Ну и ни хрена же себе, думаю.
Жму плечами, достаю пачку, вынимаю оттуда сигарету, сую ему в рот, подношу зажигалку.
– Пиздец там, на самом деле, – затягивается, – врачи предупреждали, что надо было в закрытом гробу хоронить. Нет, бля, настояли уроды, типа, откройте, проститься хотим. А там…
Его передергивает.
– Поня-а-атно, – тяну. – А кто настоял-то?
– Да хрен его знает, – откидывается в кресле, – кто настоял. Единственное, что могу сказать, так это то, что он полный урод и придурок. Короче, ты правильно сделал, что не пошел. Живому человеку на это смотреть нельзя, ни под каким соусом. Мать – так вообще сознание потеряла, еле откачали…
– Кажется, – бледнею, – я догадываюсь, кто эти твари.

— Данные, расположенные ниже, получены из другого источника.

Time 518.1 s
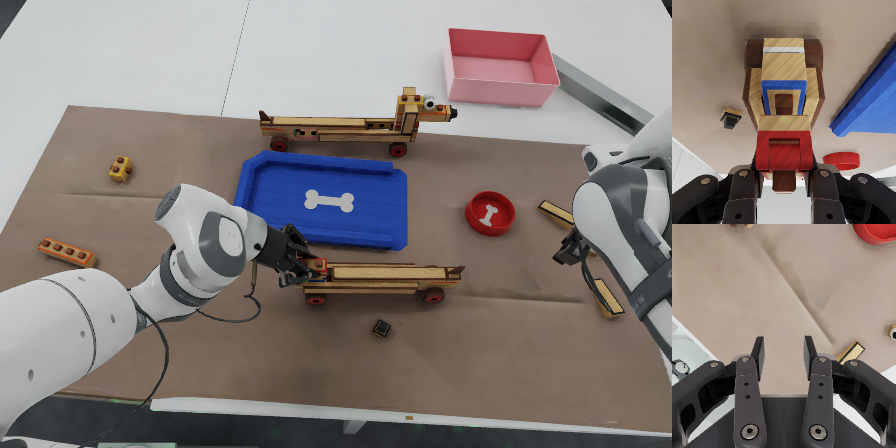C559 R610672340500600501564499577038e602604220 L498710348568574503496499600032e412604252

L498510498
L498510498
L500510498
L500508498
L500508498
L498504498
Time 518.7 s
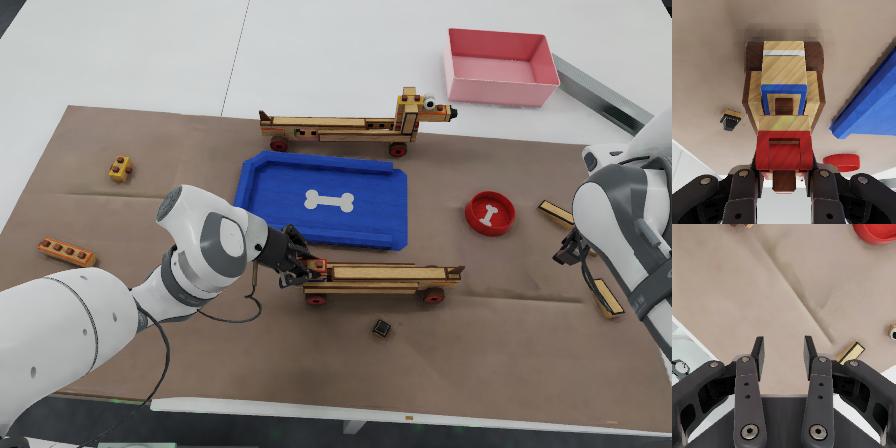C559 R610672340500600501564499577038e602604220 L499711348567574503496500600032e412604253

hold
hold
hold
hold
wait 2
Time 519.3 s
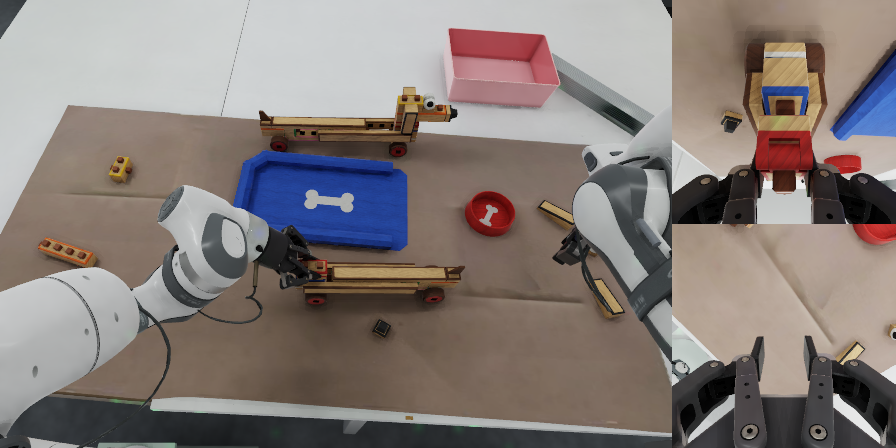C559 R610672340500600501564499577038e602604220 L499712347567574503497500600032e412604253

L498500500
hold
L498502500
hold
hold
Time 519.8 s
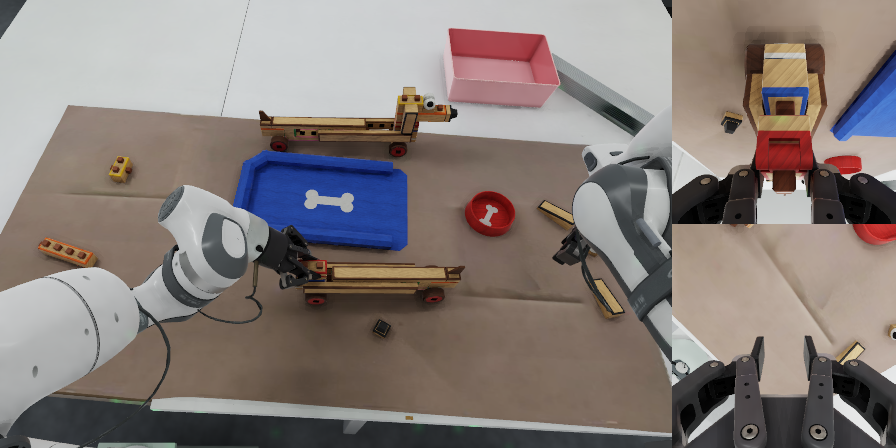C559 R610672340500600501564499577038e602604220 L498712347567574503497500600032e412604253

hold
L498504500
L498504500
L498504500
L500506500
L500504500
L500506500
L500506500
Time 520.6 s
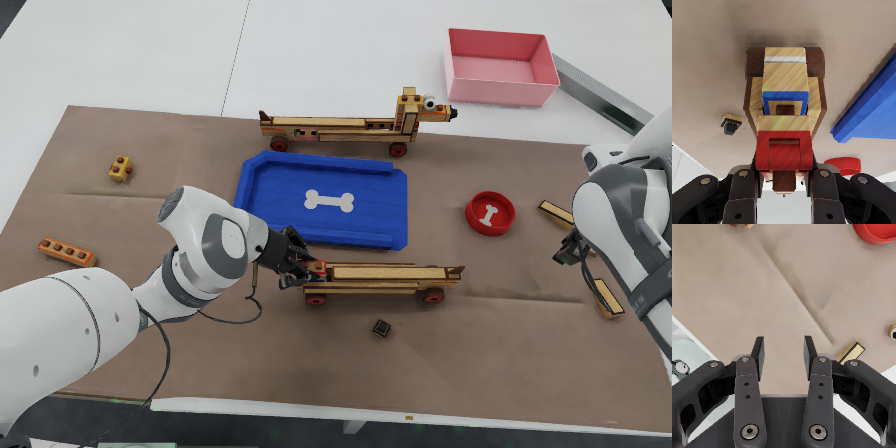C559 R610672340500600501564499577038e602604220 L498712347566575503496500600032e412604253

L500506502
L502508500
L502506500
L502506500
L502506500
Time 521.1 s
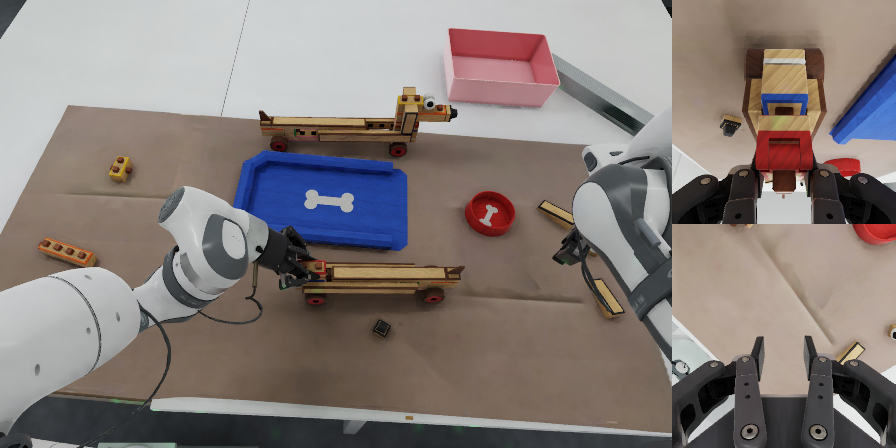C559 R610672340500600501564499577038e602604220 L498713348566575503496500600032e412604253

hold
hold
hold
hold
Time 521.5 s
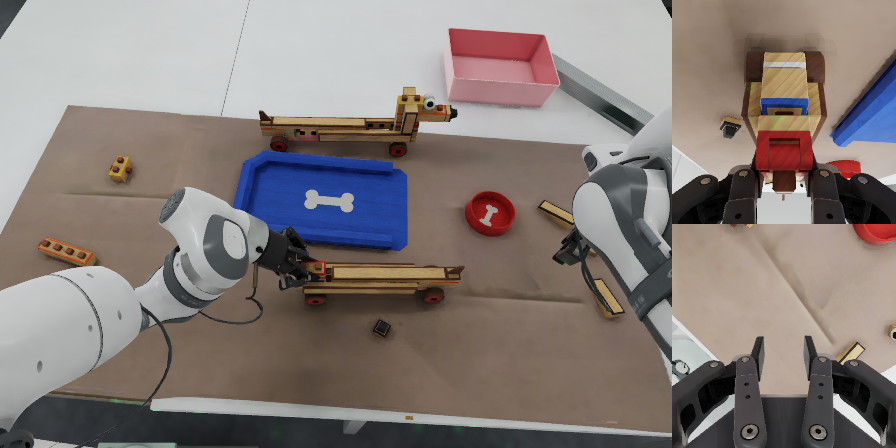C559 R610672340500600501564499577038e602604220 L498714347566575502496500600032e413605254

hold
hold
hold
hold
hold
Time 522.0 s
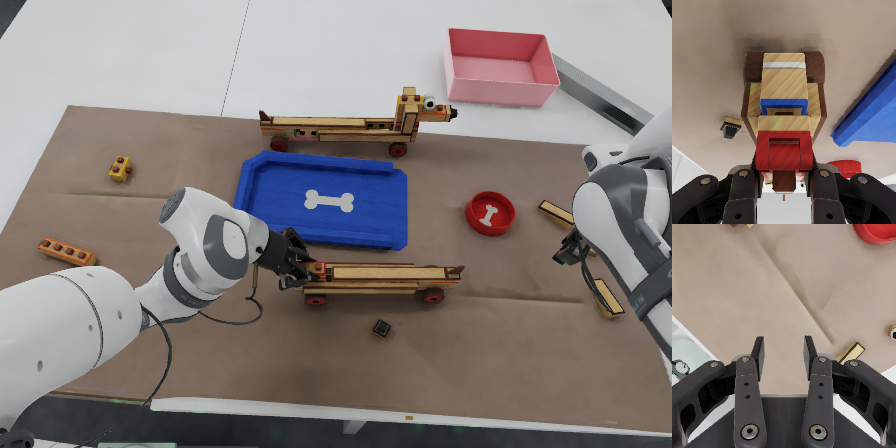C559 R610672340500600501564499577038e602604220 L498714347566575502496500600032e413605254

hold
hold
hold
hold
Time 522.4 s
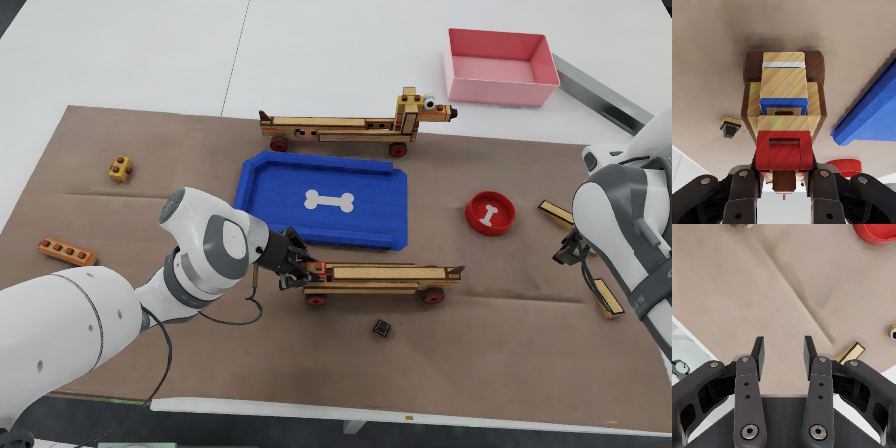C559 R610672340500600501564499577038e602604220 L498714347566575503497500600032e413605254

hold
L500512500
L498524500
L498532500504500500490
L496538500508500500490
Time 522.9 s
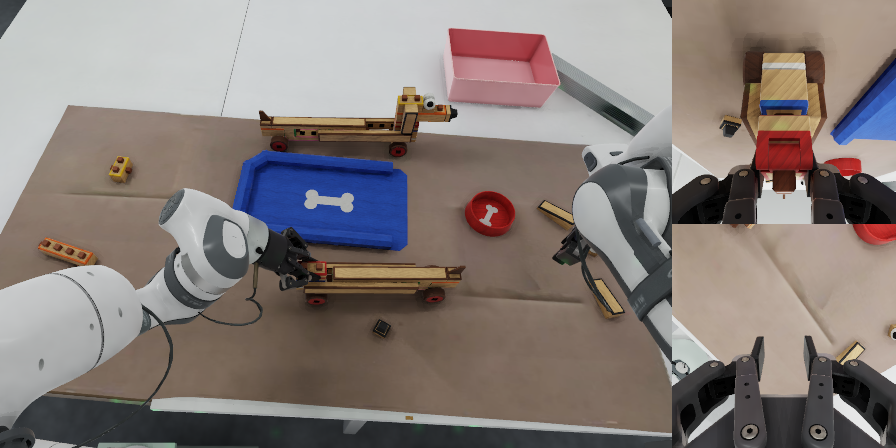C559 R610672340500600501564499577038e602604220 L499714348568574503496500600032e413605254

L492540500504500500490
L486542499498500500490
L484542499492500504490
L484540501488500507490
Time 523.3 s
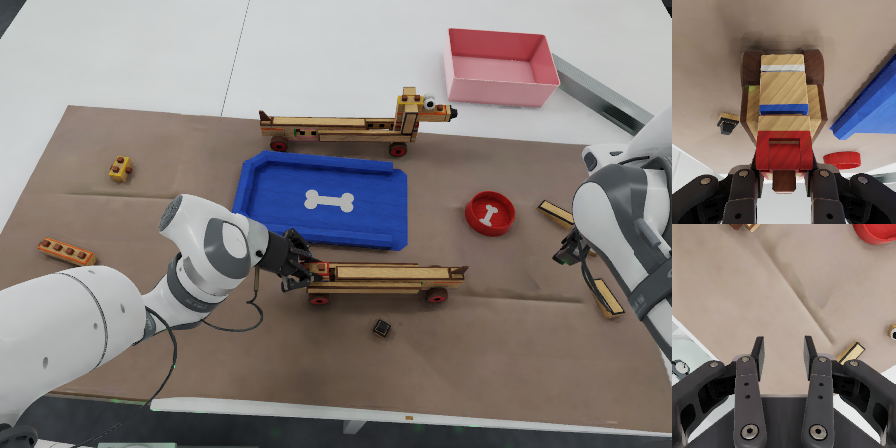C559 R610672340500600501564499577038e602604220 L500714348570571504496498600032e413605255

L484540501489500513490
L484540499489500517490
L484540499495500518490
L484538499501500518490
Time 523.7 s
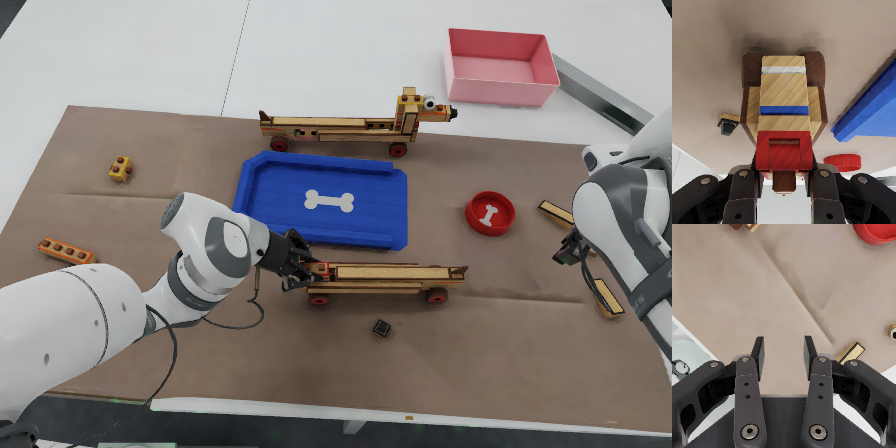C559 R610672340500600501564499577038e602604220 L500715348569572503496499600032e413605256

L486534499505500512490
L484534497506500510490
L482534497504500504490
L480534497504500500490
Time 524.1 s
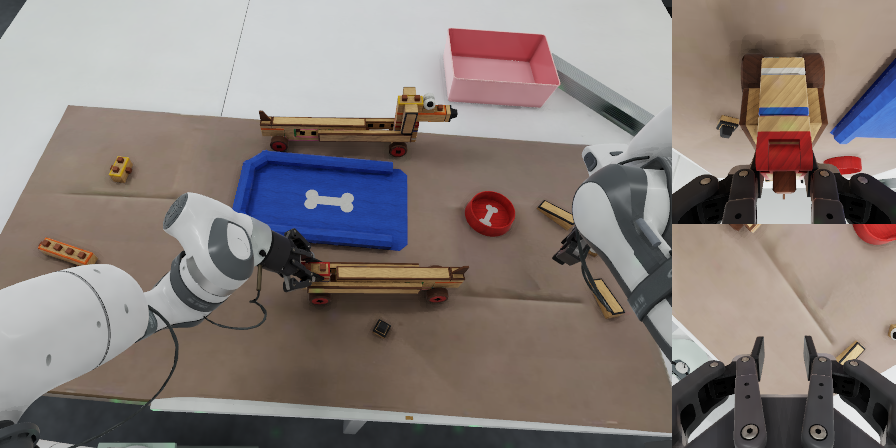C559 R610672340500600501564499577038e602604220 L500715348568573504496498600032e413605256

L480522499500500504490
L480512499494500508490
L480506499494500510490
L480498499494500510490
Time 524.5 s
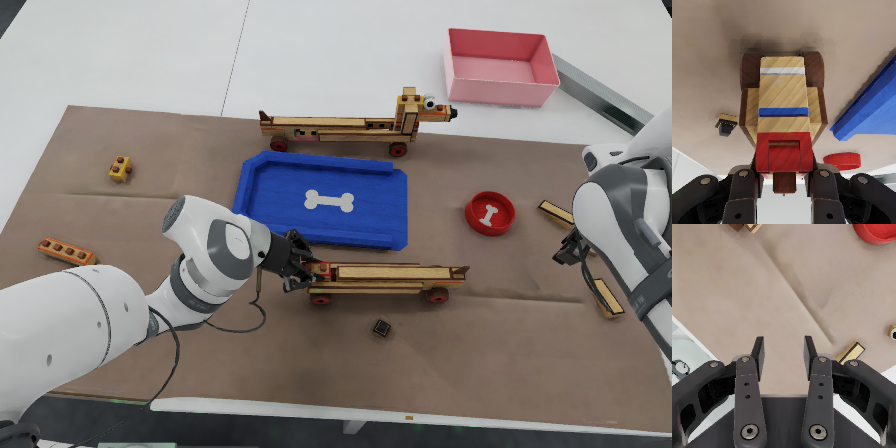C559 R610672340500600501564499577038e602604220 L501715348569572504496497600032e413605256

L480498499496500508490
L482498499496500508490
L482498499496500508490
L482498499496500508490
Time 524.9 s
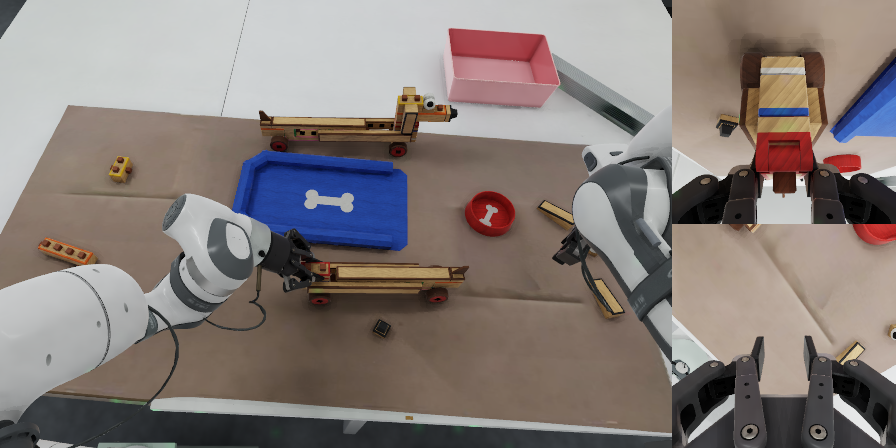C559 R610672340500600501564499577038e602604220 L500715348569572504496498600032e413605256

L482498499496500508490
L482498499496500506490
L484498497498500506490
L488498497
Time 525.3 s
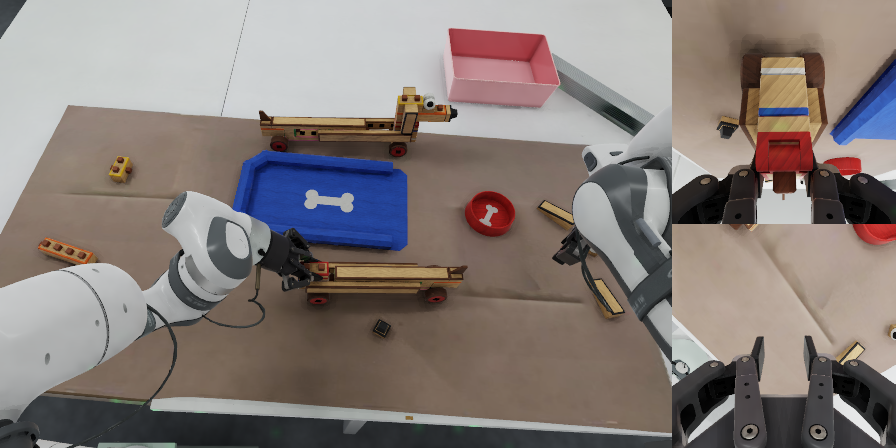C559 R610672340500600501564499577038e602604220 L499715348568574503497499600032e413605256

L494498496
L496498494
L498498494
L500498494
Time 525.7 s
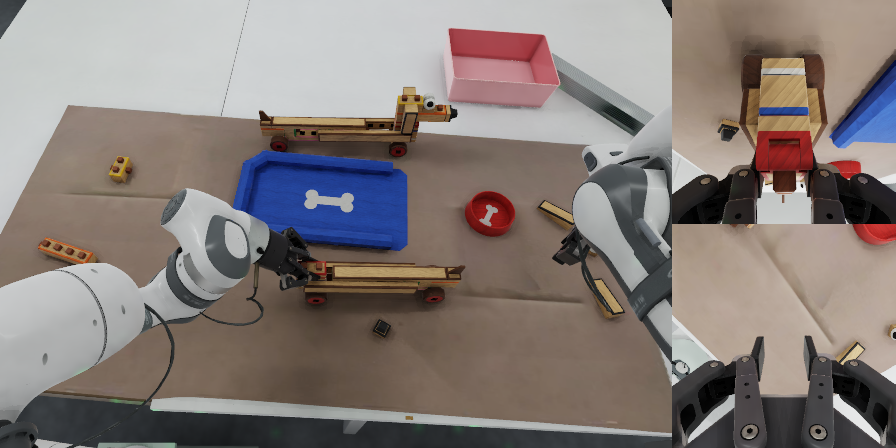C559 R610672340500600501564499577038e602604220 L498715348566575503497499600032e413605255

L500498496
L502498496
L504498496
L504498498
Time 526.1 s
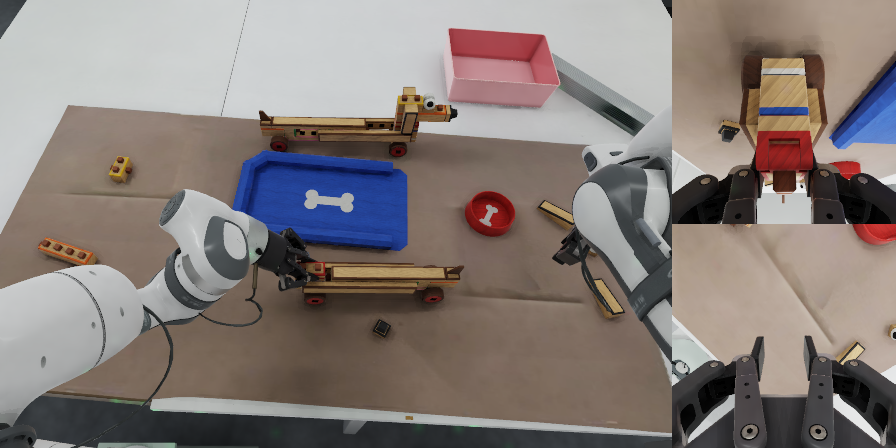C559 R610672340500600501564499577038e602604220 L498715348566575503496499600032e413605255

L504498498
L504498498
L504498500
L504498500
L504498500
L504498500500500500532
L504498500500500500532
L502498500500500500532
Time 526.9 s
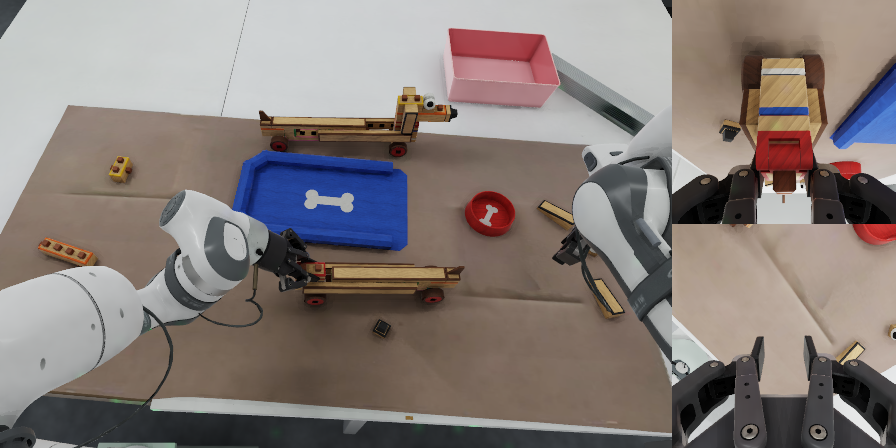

Радетели, блядь, всеобщей социальной справедливости. Только что за жизнь беседовали. Почти что по понятиям. У-у-у, су-у-укааа!!!
И – выскакиваю из машины.
Хрен там.
Этих козлов уже и след простыл.
Понятно…
Ничего, поквитаемся…
Шарик, он, сцуко, – круглый.
И не захочешь, а встретишься…
Ведь все просчитали, гандоны.
Все!
Кроме одного.
Что я их тут пропалю, причем – по-взрослому.
И я буду не я, если им эта ошибка в три цены не обойдется.
Как минимум.
…Со злости изо всех силенок долбанул по ни в чем не повинному колесу, залез обратно в машину, закурил.
Гляжу, Никитос на меня смотрит внимательно-внимательно, чуть исподлобья, и аж глаза от напряжения чуть выкатил.
И они теперь у него – точь-в-точь как у какающей собачки стали.
Глеб так когда-то говорил.
Али, в смысле.
Обоссаться со смеху можно.
В какой-нибудь другой ситуации, разумеется.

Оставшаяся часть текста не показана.